Credit: Macmillan Publishers Limited

IFNλ is an important regulator of the immune response to infection at mucosal barriers, where it acts on epithelial cells to induce interferon-stimulated genes (ISGs). However, it is unclear what effect IFNλ has on non-epithelial cells. Broggi and colleagues now report that IFNλ can modulate the function of neutrophils, leading to the suppression of intestinal inflammation.

The authors examined the ability of different immune cell subsets that were isolated from mice to respond to IFNλ. Only neutrophils expressed Ifnlr1 (part of the IFNλ receptor) and responded to IFNλ by upregulating an ISG (Rsad2). Furthermore, treating neutrophils with the pro-inflammatory mediators tumour necrosis factor (TNF) or lipopolysaccharide (LPS) upregulated Ifnlr1 expression. Importantly, these results were recapitulated in human neutrophils, as treatment with IFNλ increased the expression of RSAD2 and treatment with LPS upregulated IFNLR1 expression.

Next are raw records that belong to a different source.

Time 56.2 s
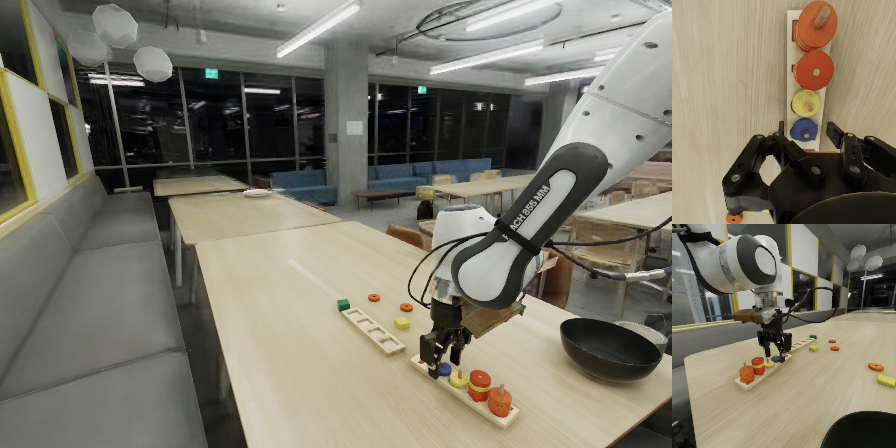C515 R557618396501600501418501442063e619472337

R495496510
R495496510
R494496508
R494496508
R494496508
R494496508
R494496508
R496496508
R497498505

Treating human and mouse neutrophils with IFNλ suppressed their ability to produce reactive oxygen species

Neutrophils must be regulated during inflammation, as they release tissue-damaging compounds. Treating human and mouse neutrophils with IFNλ suppressed their ability to produce reactive oxygen species and to degranulate in response to treatment with TNF or LPS. This effect was independent of transcription or translation as neutrophils treated with cycloheximide (to block protein synthesis) or deficient or inhibited in signal transducer and activator of transcription 1 (STAT1) or STAT3 (transcriptional regulators of ISGs) activity were still suppressed by treatment with IFNλ.

Next, using an in vivo mouse model of dextran sodium sulfate (DSS)-induced colitis, the authors showed that IFNλR1-deficient mice, irradiated wild-type mice that were repopulated with IFNλR1-deficient leukocytes or mice that were treated with IFNλ-blocking antibodies had more severe disease and higher levels of oxidative stress compared with wild-type mice. In addition, a mouse model with the selective ablation of Ifnlr1 in neutrophils recapitulated the more severe disease phenotype, which indicates that in vivo neutrophils must be responsive to IFNλ to suppress intestinal inflammation. Deletion of Ifnlr1 from epithelial cells had no effect on DSS-induced colitis, which suggests that the protective effect of IFNλ is independent of IFNλR1 expression in epithelial cells.

Infection with enteric viruses has been previously shown to protect against DSS-induced colitis. Interestingly, wild-type mice, but not IFNλR1-deficient mice, had more severe colitis when treated with antiviral drugs, suggesting that endogenous enteric viruses induce IFNλ expression in the intestine that suppresses inflammation. In support of this, treatment of wild-type, enteric virus-free mice with exogenous IFNλ reduced intestinal inflammation in the DSS-induced model.

In summary, these data indicate that IFNλ may act as an immunomodulatory cytokine by modifying neutrophil responses, either by inducing ISG expression or by translation-independent mechanisms.